> The algorithm could generally tell what a person’s political orientation was with a high degree of accuracy, even when that person’s identity was “decorrelated with age, gender, and ethnicity,” researchers write.
But the whole thing is looking at photos - how do you decorrelate a photo from age, gender, ethnicity, or weight?
> Please don't comment on whether someone read an article. "Did you even read the article? It mentions that" can be shortened to "The article mentions that".

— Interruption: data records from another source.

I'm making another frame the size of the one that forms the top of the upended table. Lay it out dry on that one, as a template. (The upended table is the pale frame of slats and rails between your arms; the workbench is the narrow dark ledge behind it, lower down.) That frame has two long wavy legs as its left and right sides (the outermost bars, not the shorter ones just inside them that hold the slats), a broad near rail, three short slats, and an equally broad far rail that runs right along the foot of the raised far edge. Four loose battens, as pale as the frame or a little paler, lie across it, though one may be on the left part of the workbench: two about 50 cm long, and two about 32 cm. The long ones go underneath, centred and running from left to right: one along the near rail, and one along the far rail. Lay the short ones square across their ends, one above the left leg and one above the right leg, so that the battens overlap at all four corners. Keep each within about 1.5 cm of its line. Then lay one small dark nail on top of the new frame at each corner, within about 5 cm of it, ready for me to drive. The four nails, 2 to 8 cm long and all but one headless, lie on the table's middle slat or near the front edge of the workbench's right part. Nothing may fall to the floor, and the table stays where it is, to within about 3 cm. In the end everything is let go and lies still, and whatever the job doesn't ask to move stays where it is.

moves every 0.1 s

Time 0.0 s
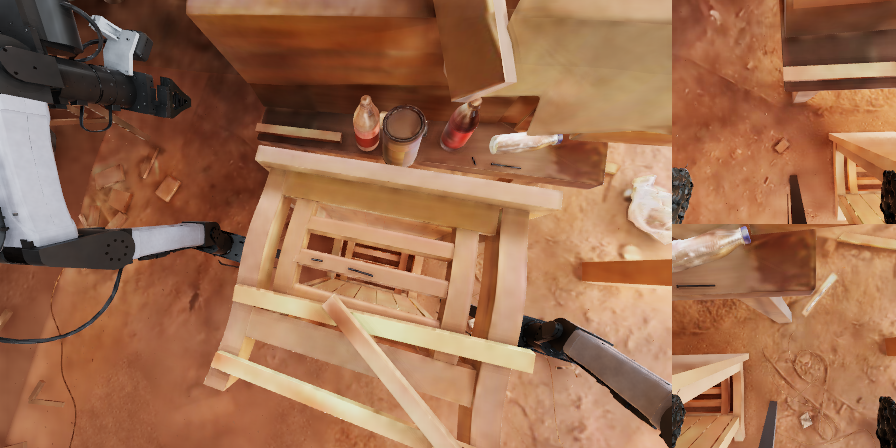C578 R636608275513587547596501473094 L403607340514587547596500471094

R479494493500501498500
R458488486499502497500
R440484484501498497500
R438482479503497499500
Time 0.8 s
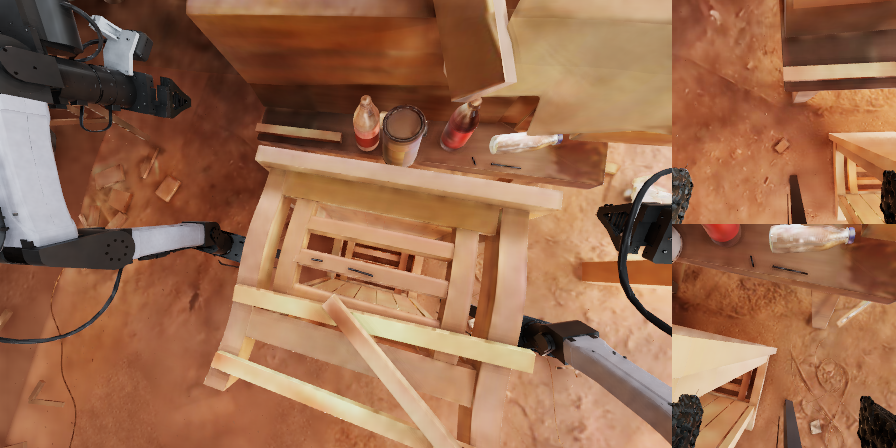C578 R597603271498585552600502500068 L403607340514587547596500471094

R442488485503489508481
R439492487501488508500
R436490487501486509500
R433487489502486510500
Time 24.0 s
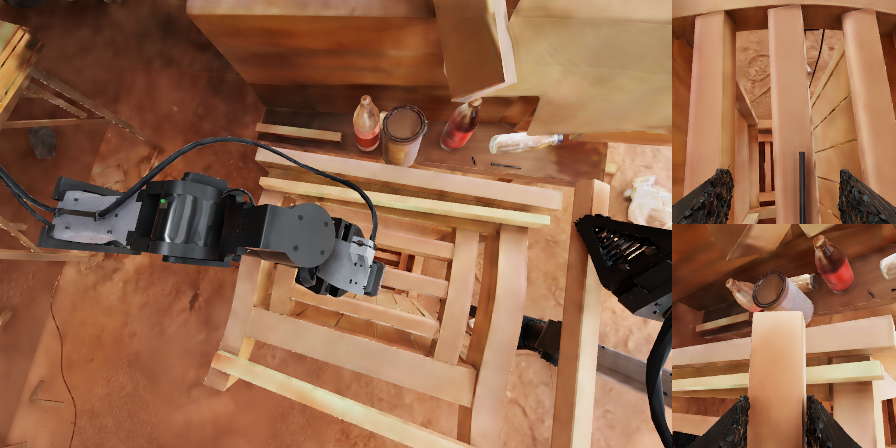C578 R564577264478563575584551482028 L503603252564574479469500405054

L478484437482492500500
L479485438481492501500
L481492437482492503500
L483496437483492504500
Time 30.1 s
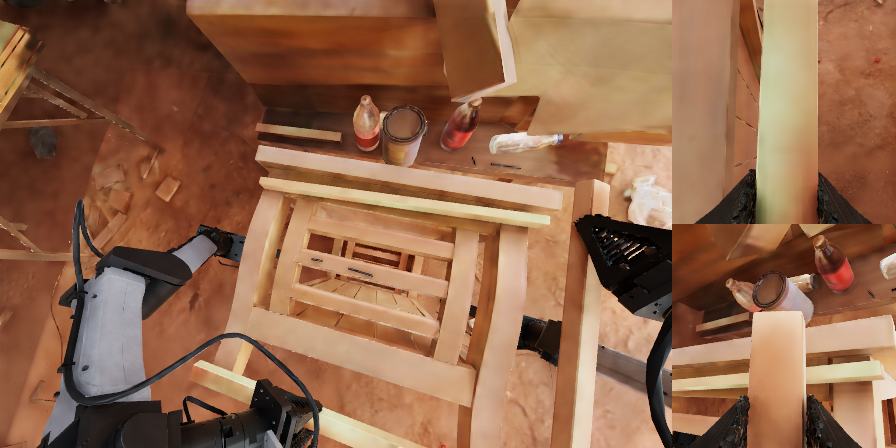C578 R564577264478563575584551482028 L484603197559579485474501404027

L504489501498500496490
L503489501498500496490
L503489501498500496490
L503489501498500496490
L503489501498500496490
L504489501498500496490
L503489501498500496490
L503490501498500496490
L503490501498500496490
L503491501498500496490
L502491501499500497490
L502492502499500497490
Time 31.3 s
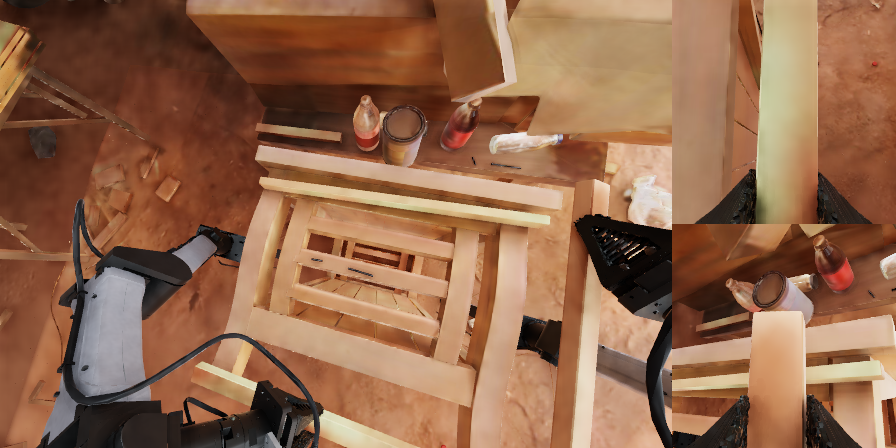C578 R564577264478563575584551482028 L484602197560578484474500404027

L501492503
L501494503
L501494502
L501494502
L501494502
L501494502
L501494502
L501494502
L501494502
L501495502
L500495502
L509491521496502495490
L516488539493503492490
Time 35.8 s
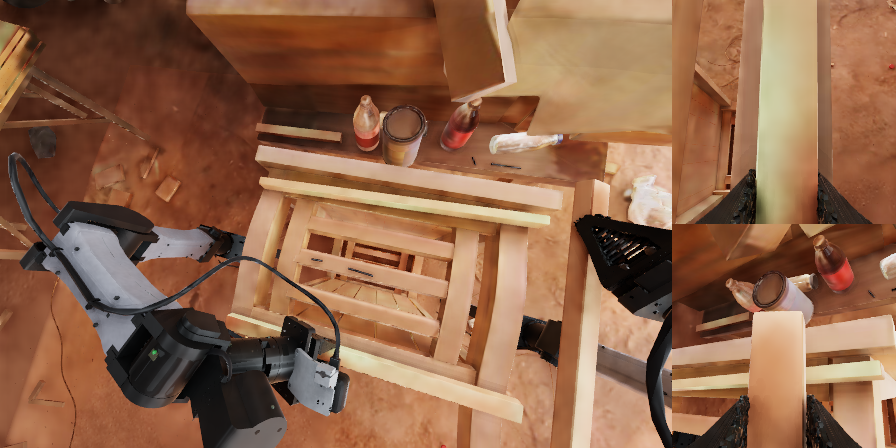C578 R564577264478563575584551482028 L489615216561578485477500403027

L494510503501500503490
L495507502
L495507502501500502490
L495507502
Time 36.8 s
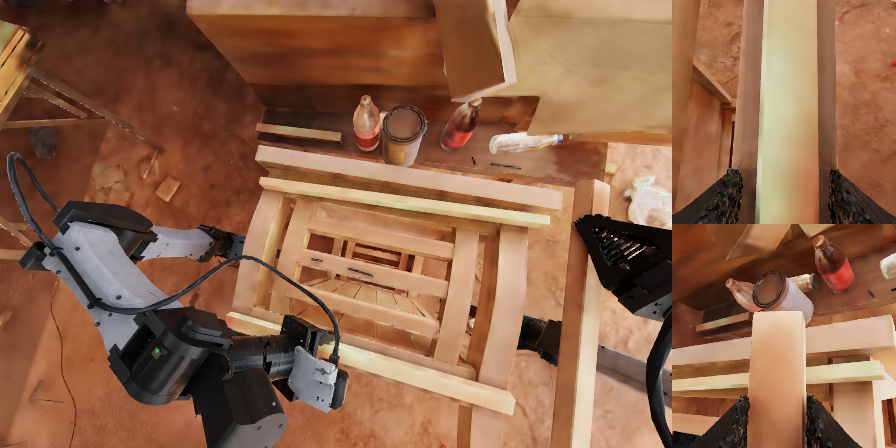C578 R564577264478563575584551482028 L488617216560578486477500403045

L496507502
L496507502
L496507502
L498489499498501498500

They expressly look at the predictive power of BMI in Study 4
> How does the predictive power of the lower face size and BMI compare with the predictive power of the facial recognition algorithm estimated in Study 1? Would the VGGFace2-based model trained in Study 1 perform better if it was supplemented with explicit measures of lower face size and BMI? To answer these questions, we trained a series of regression models predicting political orientation (while controlling for age and gender) and used leave-one-out cross-validation to estimate prediction performance.

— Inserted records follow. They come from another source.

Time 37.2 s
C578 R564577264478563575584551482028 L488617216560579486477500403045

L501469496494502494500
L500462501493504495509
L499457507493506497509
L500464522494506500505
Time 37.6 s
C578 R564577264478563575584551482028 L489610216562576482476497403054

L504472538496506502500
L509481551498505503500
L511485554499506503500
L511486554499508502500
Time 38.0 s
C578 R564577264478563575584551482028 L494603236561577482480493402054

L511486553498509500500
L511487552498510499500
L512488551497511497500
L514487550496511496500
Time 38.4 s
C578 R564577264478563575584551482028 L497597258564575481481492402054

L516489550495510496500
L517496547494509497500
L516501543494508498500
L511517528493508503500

> The predictive power of the lower face size equaled r(434) = .11; p = .02; 95% CI [.01, .20]. BMI’s predictive power was insignificant r(272) = .06; p = .36; 95% CI [−.06, .18]. Combining the VGGFace2-based predictions (estimated in Study 1) with BMI, lower face size, and with both these variables did not improve prediction performance. The highest performance was afforded by combining VGGFace2 predictions with lower face size. Yet, this model’s performance, r(434) = .21; p < .001; 95% CI [.12, .30], was no higher than the performance of the VGGFace2 predictions alone, r(434) = .22; see Study 1.

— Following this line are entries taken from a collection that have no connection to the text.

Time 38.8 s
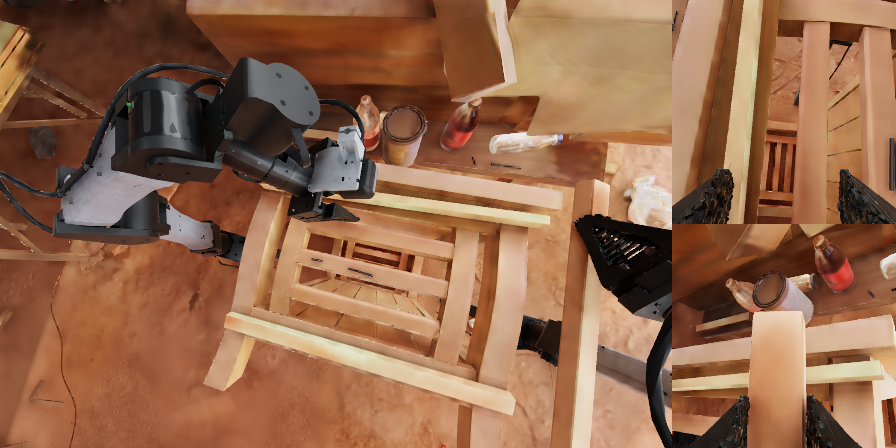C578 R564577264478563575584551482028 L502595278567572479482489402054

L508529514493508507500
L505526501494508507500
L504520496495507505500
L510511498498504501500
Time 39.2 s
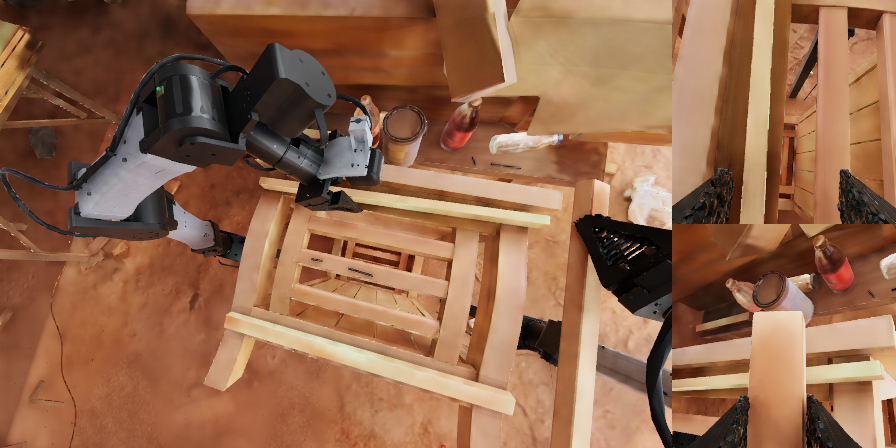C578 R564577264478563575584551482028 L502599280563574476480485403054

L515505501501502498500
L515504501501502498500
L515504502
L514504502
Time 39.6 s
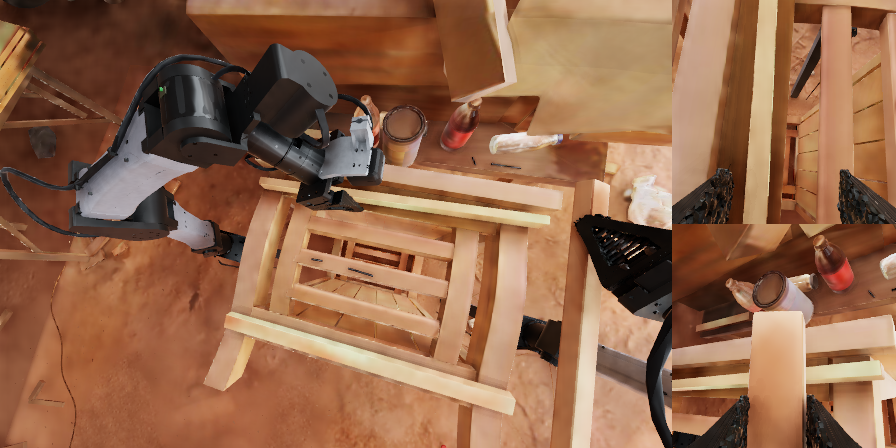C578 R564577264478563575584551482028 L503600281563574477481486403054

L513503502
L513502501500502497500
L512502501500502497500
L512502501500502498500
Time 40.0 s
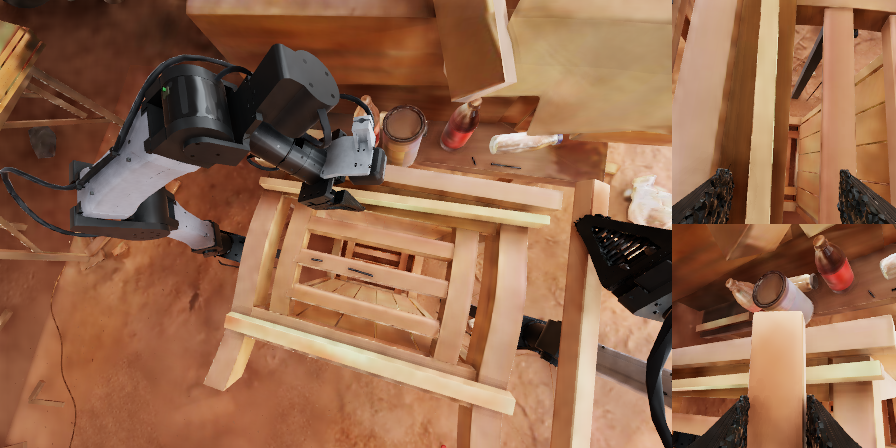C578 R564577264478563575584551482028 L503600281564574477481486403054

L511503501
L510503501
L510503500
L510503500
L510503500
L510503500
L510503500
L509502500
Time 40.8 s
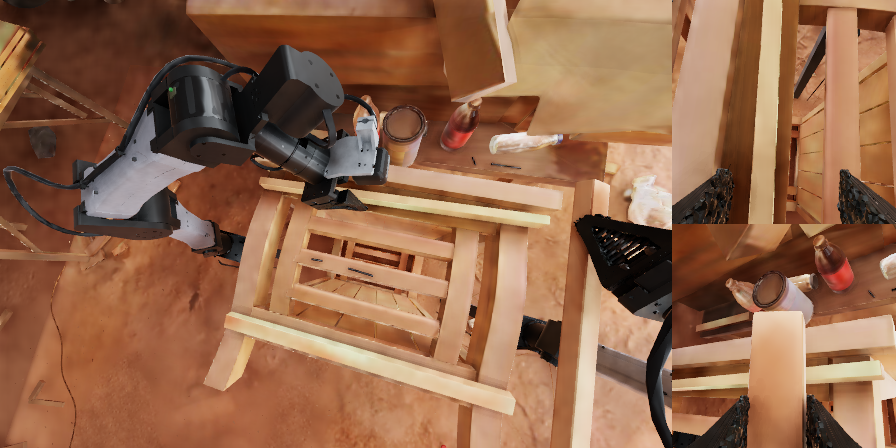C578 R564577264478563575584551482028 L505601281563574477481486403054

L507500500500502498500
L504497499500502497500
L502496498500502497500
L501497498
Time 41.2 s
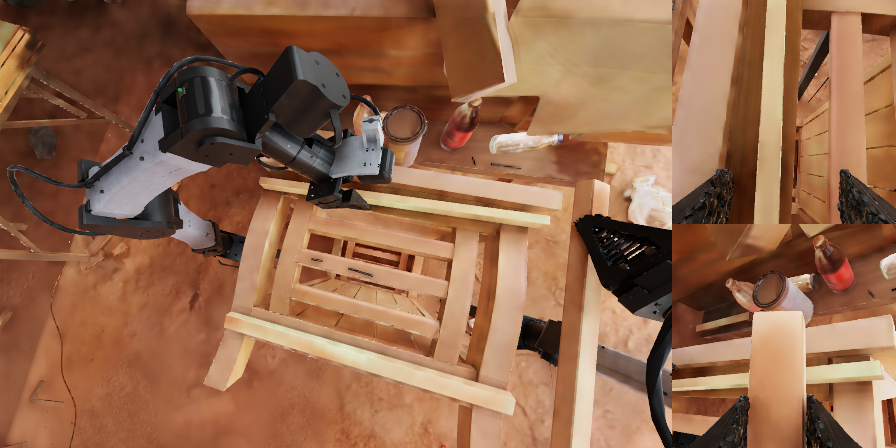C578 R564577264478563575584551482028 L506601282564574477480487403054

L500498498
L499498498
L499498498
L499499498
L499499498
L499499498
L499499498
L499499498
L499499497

Oh I see, that's in the actual paper, not the linked article. Having now re-read that section a few times, I think the important quote is
> The predictive power of the lower face size equaled r(434) = .11; p = .02; 95% CI [.01, .20]. BMI’s predictive power was insignificant r(272) = .06; p = .36; 95% CI [−.06, .18]. Combining the VGGFace2-based predictions (estimated in Study 1) with BMI, lower face size, and with both these variables did not improve prediction performance. The highest performance was afforded by combining VGGFace2 predictions with lower face size. Yet, this model’s performance, r(434) = .21; p < .001; 95% CI [.12, .30], was no higher than the performance of the VGGFace2 predictions alone, r(434) = .22; see Study 1.
"Additionally, body mass index (BMI) was computed for 274 participants who self-reported their weight and height."
So self-reported data. And only provided by 274 participants out of 591, so less than half. It seems very probable the more overweight you are, the less likely you are to self-report your weight. I still think the most likely explanation is that they are picking up on obesity, which would surely be strongly correlated with "lower face size."
However, simply asserting that something explains the results while not addressing the ways that the study actually look at that factor is not a valuable contribution to the conversation.
You are correct that self-reporting adds error to the BMI and the optional self reporting may have narrowed the range of BMI reports than can be analyzed. Both of these would reduce the size of the predictive effectivenes. It does seem like an area where a study better designed to control for BMI would increase our understanding. However the relative effect size vs lower face shape indicates to me that it is pretty unlikely that BMI fully explains model predictive ability.